From the analysis results of Flow2000, the material flow is basically uniform with the original design plan, which can meet the extrusion requirements, and this plan is determined to be the final plan. If there are still defects in the product during the debugging process, they can be repaired during the debugging process.
4 Conclusion
Extrusion processing is one of the important molding methods of modified plastics. During the extrusion processing process, the performance of the processed object is inevitably involved. The performance of the processed materials not only plays a decisive role in the performance of the product, but also has a great impact on the extrusion quality and output. Therefore, studying the relationship between the properties of modified plastics and the extrusion process has important practical significance. The extrusion process of wood-plastic composite extrusion technology is very complex and has many influencing factors.
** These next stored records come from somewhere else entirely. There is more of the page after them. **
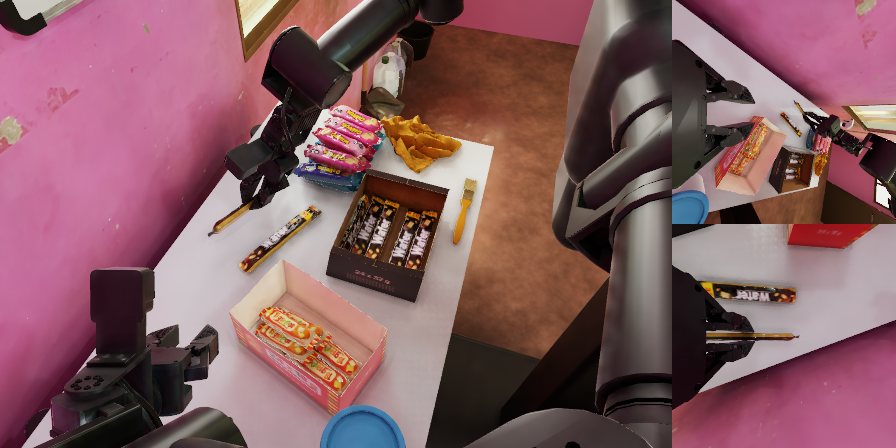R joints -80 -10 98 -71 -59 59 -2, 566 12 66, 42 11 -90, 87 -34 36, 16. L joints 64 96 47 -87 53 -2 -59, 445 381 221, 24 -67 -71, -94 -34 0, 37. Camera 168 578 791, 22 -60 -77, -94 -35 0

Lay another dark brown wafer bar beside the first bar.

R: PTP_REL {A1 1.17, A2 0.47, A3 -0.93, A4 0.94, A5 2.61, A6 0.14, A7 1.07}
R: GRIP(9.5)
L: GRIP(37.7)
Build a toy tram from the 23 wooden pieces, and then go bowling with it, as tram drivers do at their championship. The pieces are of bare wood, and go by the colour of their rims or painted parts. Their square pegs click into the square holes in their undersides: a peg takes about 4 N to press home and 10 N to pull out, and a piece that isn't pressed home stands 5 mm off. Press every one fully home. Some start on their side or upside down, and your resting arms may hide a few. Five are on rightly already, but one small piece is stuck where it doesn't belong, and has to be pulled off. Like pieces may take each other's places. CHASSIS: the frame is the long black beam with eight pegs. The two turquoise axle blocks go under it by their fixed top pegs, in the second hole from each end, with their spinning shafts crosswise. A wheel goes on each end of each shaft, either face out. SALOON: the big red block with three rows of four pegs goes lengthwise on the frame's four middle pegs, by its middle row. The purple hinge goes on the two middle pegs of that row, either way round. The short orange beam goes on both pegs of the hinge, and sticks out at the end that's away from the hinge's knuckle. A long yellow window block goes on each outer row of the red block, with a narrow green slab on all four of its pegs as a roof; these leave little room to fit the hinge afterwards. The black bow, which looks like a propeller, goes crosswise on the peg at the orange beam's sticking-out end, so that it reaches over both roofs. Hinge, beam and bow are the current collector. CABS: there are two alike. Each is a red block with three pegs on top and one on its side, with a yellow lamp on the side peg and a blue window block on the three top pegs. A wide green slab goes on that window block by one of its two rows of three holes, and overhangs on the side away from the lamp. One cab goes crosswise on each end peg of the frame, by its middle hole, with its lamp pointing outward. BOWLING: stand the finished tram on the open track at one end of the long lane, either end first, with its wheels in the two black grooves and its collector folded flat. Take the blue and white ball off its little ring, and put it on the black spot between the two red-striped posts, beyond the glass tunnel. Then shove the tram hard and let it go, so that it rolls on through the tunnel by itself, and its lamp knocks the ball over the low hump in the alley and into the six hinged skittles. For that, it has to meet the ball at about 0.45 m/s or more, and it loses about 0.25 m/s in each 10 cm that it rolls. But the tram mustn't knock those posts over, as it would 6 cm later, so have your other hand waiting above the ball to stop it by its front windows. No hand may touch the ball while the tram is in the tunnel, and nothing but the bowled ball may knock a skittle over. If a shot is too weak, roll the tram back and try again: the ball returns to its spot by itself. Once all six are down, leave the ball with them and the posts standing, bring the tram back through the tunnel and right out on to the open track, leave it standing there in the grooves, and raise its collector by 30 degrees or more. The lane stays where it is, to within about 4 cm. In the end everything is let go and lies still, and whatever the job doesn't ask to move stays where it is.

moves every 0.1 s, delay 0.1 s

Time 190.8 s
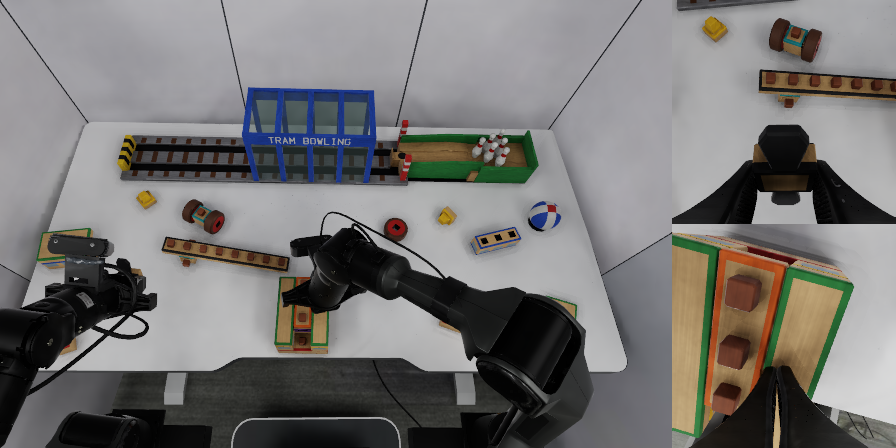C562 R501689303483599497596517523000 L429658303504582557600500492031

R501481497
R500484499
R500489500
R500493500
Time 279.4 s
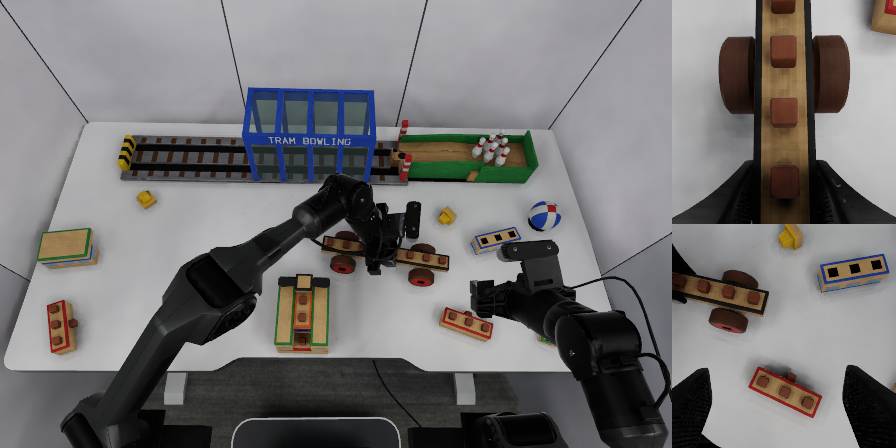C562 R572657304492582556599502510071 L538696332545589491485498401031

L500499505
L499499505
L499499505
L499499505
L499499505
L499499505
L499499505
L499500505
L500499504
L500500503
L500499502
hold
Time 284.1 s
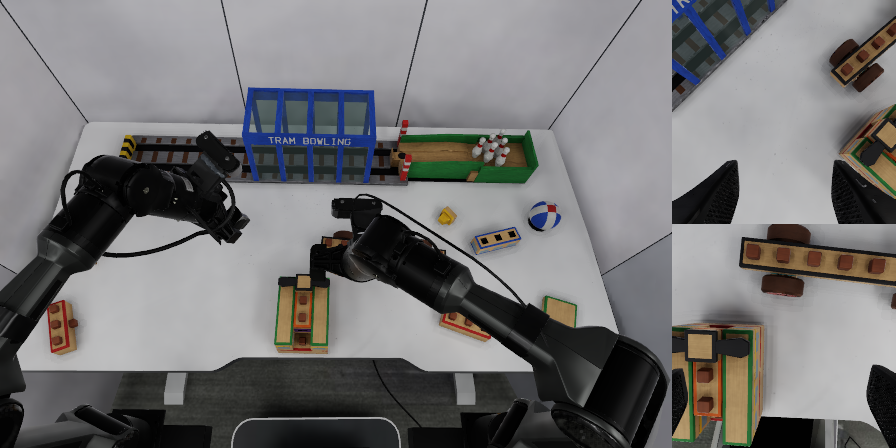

The combined effects of process, formula and mold cause uncertainty among the variables. The key issues in wood-plastic composite extrusion technology are: ① raw material selection (such as wood powder varieties) and how to improve the interface bonding force between the plastic matrix and wood powder; ② molding equipment and molding process selection; ③ molding mold design. Wood-plastic composite extrusion technology is one of the most important development directions in the future. Its extrusion products have great market potential, but before the final production of window profiles, it still requires the hard work of many people.